We often receive requests to install the Open PHACTS system on a local server. At present we do not have a "simple" mechanism to do this - it is something we are hoping to generate in the future. In the meantime, the options are outlined below.
Before we get started... A note on architecture
The Open PHACTS architecture is shown here. It is important to note that the system is not just a triple store. Of course, a significant amount of data (>2 billion triples and increasing) is loaded into the Virtuoso triple store. However, the mappings between different database identifiers are not stored here. Mappings are held in a separate system called the Identifier Mapping Service (IMS) and delivered through a web service. A software component known as the workflow engine (implemented in the Open PHACTS version of Puelia) queries the IMS at query-time and injects mappings into the sparql query, which is then executed. This means that there are no database cross-references held in the triple store and to join the data you need the IMS web service component also. Thus,
- If you wish to install & query the Open PHACTS data locally, you need a minimum of the cache (triple store), the IMS and the workflow engine
- Or you need to implement your own methodology for performing the mapping (e.g. by downloading the mappings separately and inserting them in the triple store).
If you are interested in benchmarking it may be more helpful to see the paper On the Formulation of Performant SPARQL Queries, which provides links to a dataset similar to those used in Open PHACTS and corresponding queries to those used for Open PHACTS.

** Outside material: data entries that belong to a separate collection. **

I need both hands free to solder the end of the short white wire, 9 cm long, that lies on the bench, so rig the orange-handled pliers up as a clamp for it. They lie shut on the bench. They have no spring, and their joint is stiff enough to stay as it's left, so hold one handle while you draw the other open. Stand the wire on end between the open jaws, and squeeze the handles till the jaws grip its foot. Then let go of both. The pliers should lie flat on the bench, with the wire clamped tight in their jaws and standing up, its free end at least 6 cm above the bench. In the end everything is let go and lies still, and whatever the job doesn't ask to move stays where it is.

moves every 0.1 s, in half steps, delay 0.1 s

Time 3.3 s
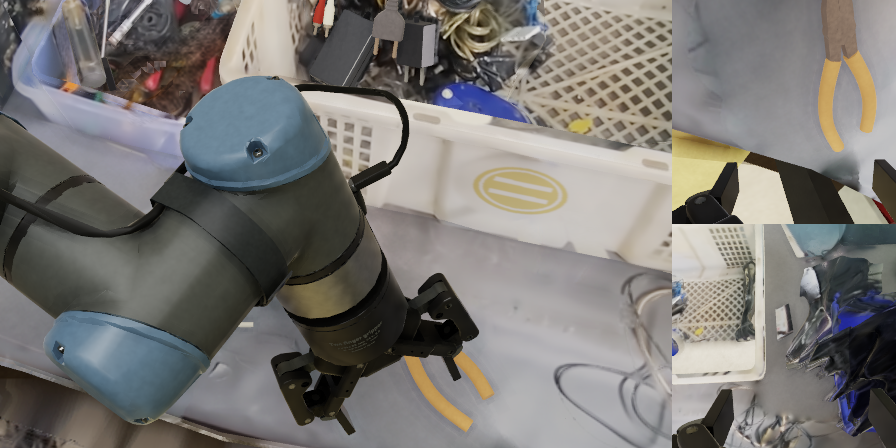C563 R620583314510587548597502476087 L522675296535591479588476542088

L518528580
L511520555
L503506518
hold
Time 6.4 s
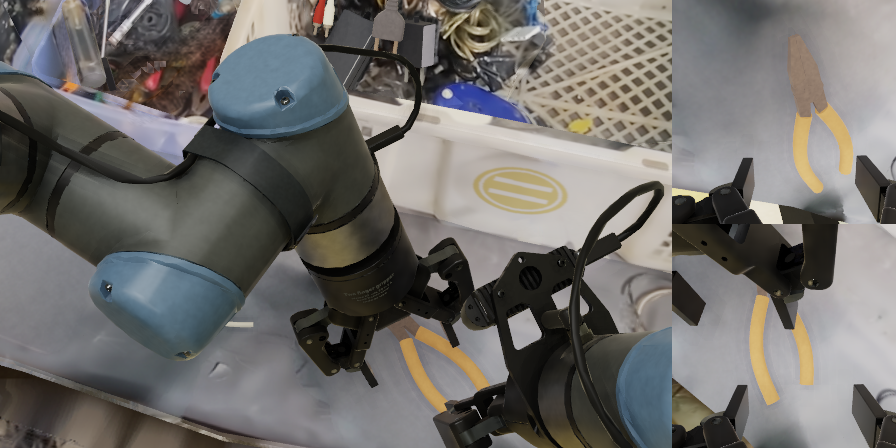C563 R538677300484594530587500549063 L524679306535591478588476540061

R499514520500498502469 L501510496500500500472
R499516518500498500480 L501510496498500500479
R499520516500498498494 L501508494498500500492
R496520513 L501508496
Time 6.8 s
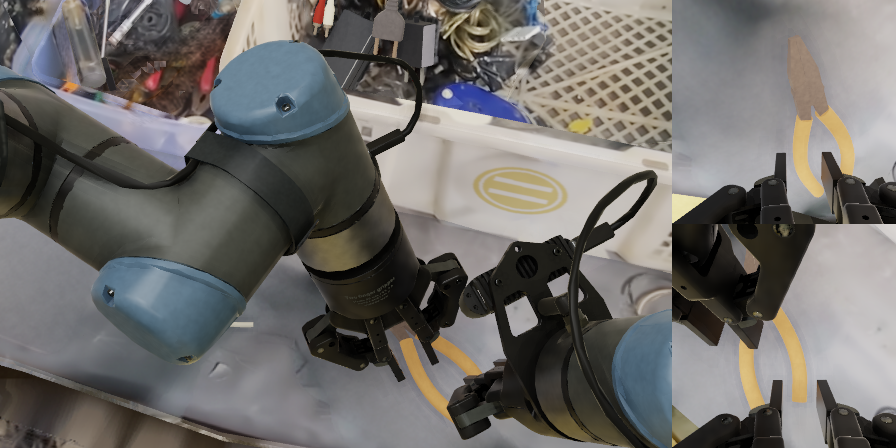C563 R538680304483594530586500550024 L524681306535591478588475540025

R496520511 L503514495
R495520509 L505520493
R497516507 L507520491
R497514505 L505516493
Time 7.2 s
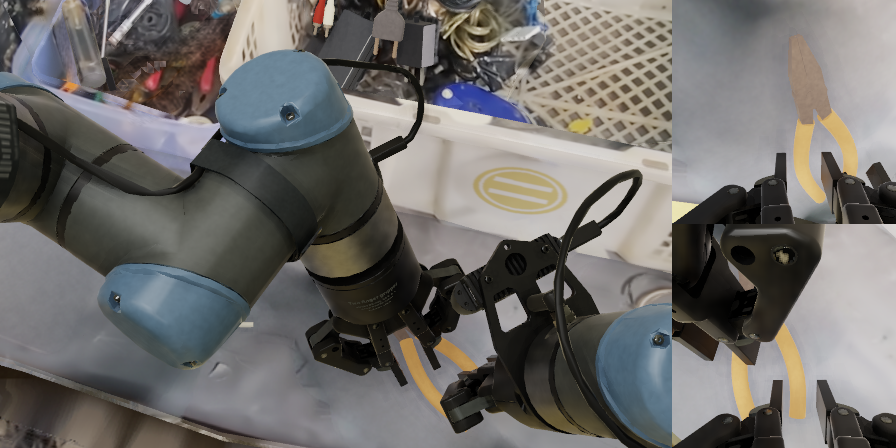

- Obtain a "clone" of the system from our hosting provider. They will copy the entire instance as VM ready for your use. This is the simplest method but comes with a significant cost
- Download the software and data from our github repository. Unfortunately installing the system can be complex and we are unable to offer support to installing it locally at present
- Download the data via our API and load these into your own triple store. Much of our data has gone through extensive processing and represents a valuable resource for data mining.
- Let us know! The more people that want an installable package, the higher up the priority list we can push it.